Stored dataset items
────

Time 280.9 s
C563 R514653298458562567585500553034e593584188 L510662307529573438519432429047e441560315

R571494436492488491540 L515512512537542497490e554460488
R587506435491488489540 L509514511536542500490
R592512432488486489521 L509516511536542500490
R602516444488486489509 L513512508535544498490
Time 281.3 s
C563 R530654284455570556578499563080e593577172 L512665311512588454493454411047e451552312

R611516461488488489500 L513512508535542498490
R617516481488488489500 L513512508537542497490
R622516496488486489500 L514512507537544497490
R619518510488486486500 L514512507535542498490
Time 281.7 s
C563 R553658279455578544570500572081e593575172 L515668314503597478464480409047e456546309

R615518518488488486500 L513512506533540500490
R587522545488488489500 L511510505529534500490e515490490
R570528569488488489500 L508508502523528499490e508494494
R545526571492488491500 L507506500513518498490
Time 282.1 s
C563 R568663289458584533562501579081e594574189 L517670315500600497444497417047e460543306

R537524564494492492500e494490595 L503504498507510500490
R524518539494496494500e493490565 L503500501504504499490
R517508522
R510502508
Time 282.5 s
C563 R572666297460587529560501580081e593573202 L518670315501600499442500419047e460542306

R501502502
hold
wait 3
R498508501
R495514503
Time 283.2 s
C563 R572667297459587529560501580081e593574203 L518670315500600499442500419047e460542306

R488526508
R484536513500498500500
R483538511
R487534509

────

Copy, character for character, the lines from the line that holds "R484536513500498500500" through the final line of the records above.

R484536513500498500500
R483538511
R487534509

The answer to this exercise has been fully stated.